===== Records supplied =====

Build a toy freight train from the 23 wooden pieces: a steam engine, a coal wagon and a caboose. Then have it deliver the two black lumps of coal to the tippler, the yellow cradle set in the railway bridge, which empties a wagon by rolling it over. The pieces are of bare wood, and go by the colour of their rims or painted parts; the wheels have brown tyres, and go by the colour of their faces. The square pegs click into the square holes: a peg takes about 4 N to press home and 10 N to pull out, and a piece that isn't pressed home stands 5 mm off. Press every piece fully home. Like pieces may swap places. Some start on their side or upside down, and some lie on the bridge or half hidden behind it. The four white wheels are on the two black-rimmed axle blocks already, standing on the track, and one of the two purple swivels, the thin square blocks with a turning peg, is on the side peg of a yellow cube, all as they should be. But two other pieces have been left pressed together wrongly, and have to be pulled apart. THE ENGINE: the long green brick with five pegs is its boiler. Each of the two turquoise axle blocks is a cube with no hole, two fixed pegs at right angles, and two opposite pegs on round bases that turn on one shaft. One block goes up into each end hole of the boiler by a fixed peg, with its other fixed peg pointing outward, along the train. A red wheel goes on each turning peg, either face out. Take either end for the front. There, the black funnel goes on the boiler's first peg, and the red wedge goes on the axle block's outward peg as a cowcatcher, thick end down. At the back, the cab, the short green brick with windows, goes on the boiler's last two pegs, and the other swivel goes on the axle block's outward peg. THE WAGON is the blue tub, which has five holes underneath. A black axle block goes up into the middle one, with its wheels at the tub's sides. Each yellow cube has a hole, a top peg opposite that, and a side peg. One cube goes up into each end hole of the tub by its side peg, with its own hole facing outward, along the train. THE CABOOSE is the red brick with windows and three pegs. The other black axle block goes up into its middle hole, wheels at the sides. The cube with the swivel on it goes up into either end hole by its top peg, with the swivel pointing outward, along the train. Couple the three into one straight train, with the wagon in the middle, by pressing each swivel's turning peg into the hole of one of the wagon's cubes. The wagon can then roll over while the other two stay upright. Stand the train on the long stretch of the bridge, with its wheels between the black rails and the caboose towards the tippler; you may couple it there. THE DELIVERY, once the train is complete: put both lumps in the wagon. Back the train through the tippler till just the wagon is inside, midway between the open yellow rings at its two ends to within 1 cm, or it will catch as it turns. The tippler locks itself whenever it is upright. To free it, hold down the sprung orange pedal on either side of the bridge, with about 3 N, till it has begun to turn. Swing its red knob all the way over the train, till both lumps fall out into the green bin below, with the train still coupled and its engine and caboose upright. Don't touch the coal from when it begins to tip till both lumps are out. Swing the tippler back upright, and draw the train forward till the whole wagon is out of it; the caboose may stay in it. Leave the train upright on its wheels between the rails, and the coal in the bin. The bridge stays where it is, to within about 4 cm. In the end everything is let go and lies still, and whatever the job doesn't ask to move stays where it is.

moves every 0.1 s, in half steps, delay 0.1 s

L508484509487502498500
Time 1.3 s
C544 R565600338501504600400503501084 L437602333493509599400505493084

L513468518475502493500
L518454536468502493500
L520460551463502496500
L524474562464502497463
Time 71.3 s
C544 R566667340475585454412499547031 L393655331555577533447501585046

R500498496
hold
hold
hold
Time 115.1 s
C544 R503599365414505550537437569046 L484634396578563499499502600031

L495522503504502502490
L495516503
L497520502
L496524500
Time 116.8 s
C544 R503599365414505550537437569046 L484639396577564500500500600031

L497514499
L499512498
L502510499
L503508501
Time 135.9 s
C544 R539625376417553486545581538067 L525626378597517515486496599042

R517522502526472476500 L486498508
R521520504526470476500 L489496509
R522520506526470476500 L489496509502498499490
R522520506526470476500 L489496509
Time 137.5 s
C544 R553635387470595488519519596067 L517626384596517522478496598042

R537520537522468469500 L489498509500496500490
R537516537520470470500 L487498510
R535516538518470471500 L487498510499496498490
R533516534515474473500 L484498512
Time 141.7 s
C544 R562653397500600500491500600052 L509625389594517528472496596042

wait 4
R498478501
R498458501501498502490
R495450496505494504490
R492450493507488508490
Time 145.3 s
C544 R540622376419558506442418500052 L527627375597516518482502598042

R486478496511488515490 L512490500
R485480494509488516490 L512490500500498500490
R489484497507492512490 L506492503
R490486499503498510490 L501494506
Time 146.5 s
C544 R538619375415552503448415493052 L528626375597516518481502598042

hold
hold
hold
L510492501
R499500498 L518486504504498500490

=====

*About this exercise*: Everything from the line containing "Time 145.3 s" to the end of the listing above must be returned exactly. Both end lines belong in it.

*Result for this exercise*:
Time 145.3 s
C544 R540622376419558506442418500052 L527627375597516518482502598042

R486478496511488515490 L512490500
R485480494509488516490 L512490500500498500490
R489484497507492512490 L506492503
R490486499503498510490 L501494506
Time 146.5 s
C544 R538619375415552503448415493052 L528626375597516518481502598042

hold
hold
hold
L510492501
R499500498 L518486504504498500490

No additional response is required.